I’m not only out of money but my already flailing finances have now sunk to a subterranean level. I’m not going to get into details but basically once I figure out how I’m going to get home I’ll be straight-lining myself back to British Columbia where I’ll wait for word on my government proposal. If I don’t get that I’ll be doing what I need to get myself to the Alberta oil sands where I can at least work.

Aside from a few issues with my pride I’m trying to remain positive that this is what is supposed to happen. Maybe I wasn’t supposed
do this yet. Maybe I took on too much too early.

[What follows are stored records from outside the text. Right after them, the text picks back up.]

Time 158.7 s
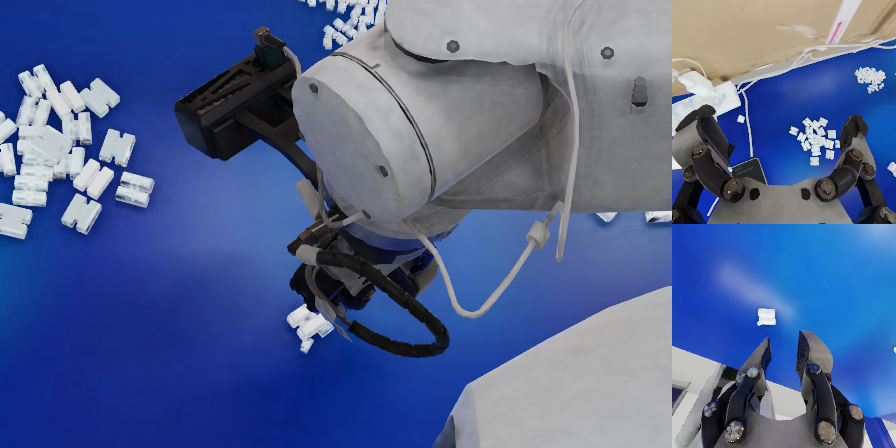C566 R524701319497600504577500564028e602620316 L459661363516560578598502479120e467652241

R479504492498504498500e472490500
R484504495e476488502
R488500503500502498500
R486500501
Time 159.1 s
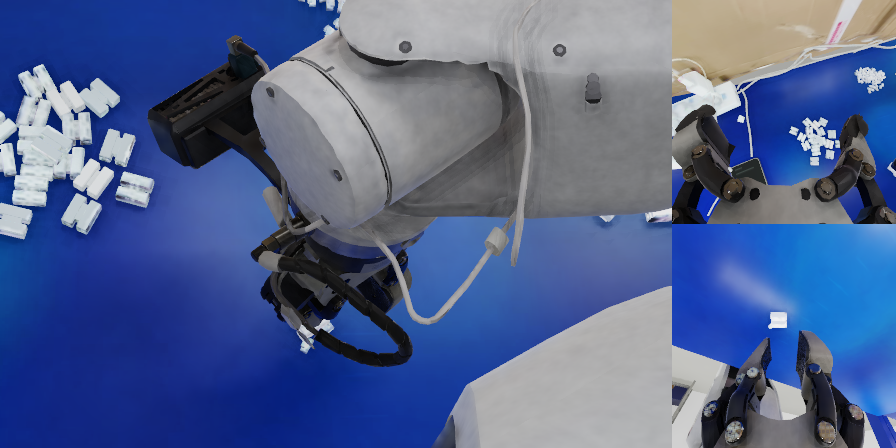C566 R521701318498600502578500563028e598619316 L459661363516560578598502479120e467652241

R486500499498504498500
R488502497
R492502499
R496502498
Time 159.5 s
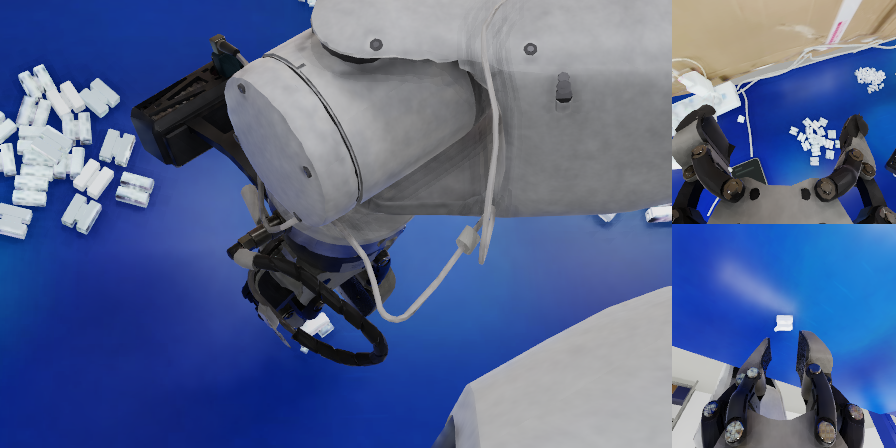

Whatever the reason I’ve learned things about myself, about what it takes to do this. Perhaps one day I’ll try again when I have a solid budget to fund the whole thing myself and not worry about the “money” part since that has been the only downside to living this way. I’d do it again in an instant.

Until then, I’ll update this blog along my way home if there’s anything interesting to report. After that it all depends on what I end up doing and where I physically end up. Everything is up in the air right now, open for whatever the universe has in store for me.

Thanks to all who followed and the few friends that helped out along the way. I really couldn’t have gotten even this far without you.
Cheers,
W

Day 49 – Shooting with My Friend

The travel the last couple of days would not have been possible without my friend Nancy. She came to Vegas to clear her head, talk, and hang out and has been a wonderful friend to me. She’s covered all the expenses of the last two days which allowed both of us to get some awesome shots of the things we’ve seen and some places I was able to show her. She’s a great road trip partner.

We started off in Barstow and headed Southwest. As we traveled along Route 66 we came upon the Bottle Tree Ranch which is an amazing and inspiring location. Elmer, the artist and creative mind behind the unique sculptures is a pleasant and down to earth person. A true artist. He’s been collecting “junk” since he found a hand made rake at Edwards Air Force Base while on a trip with has father when he was young. Elmer, now in his 60′s now incorporates the stuff he finds into the yard of welded trees of iron with colored glass bottles of all shapes and sizes adorning them. His decision to leave his 9-5 job at the nearby Cement factory in Oro Grande a few years back is a blessing for anyone that has the chance to wander through his glimmering garden of wonder. Elmer doesn’t charge to visit his unique corner of the California desert. He gets about 8-10 slack jawed visitors a day as he spends his days working on his creations, with a mid day nap of course. Stop in and say hello and enjoy the colored dreamlike spot that is Elmer’s Bottle Tree Ranch. You’ll be happy you did.

Elmer’s work can be found on Route 66 just a few miles west of Barstow on the right hand side of the road, near Oro Grande, CA.

After spending a good chunk of time at Elmer’s we headed into Victorville and found the remains of the homes the use to be used to house those at George Air Force Base. The subdivision like area is riddled with trashed homes and overgrown streets and culdesacs. The whole area has been and possibly still is used for war games and tactical training. What could have potentially been low income housing has been destroyed by war games.

After Victorville we turned around and ventured back to Barstow where we picked up Route 66 again, this time heading East. We got some shots of the old 66 markings painted on the highway. Eventually as the sun set behind us we hopped onto Interstate 40 and made our way to the 95 which lead us back into Nevada and Las Vegas for Nancy’s last night.